If you’re going to construct consistent valuations, use earnings instead of cash flows in your calculations. Why is it important to be consistent? Because you have to calculate a discount rate based on one or the other. Richard Claywell explains.
I was recently asked to review a report prepared by another expert. The other expert calculated an EBITDA and then had a line titled “cash flow adjustment.” The dollar amount of the cash flow adjustment was zero. The expert did not make adjustments for capital expenditures, changes in working capital, or changes in long-term debt. In fact, the expert was using earnings instead of cash flows.
This poses a serious problem for the valuation expert in that the discount rate was developed using an after tax cash flow rate and this method used a pre-tax earnings rate. There were no adjustments to reconcile these two approaches. The expert actually found some EBITDA multiples and multiplied them by the “adjusted cash flow” calculated value.
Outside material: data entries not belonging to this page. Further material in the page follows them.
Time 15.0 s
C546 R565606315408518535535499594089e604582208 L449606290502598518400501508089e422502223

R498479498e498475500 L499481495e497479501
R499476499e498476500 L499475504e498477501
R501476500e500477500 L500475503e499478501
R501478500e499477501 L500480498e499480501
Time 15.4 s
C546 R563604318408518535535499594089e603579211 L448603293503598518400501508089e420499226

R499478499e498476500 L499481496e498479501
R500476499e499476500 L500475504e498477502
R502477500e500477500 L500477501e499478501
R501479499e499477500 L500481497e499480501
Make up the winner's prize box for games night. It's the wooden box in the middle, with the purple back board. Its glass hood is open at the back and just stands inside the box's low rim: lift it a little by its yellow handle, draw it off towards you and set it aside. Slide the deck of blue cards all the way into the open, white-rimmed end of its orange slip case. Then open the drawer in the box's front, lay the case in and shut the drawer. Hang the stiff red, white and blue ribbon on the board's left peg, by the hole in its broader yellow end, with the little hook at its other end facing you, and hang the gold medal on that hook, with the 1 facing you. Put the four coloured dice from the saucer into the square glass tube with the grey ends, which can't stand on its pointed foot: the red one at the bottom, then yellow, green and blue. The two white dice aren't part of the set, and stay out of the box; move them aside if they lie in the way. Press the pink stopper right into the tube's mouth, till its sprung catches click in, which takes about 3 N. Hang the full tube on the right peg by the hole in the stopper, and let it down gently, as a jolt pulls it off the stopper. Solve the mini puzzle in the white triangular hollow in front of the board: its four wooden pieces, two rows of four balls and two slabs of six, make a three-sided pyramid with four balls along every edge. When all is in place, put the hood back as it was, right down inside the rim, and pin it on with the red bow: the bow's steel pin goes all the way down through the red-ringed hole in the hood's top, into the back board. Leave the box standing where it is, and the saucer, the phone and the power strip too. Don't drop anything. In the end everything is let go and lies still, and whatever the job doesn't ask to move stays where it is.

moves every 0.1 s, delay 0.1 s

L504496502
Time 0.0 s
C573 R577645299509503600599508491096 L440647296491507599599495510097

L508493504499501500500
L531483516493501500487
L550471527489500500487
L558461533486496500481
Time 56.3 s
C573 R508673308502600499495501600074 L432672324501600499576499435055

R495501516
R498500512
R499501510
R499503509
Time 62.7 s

The EBITDA multiples should be examined. The question is: how are the EBITDA calculations derived and are they comparable to the subject company? The EBITDA is arrived at by considering the assets and cash flows of a company. The buyer and seller will negotiate a price based on the specifics of the seller’s assets and cash flows to be acquired. This makes the EBITDA an investment value multiple. Investment value multiples should not be used when the standard to be used is Fair Market Value.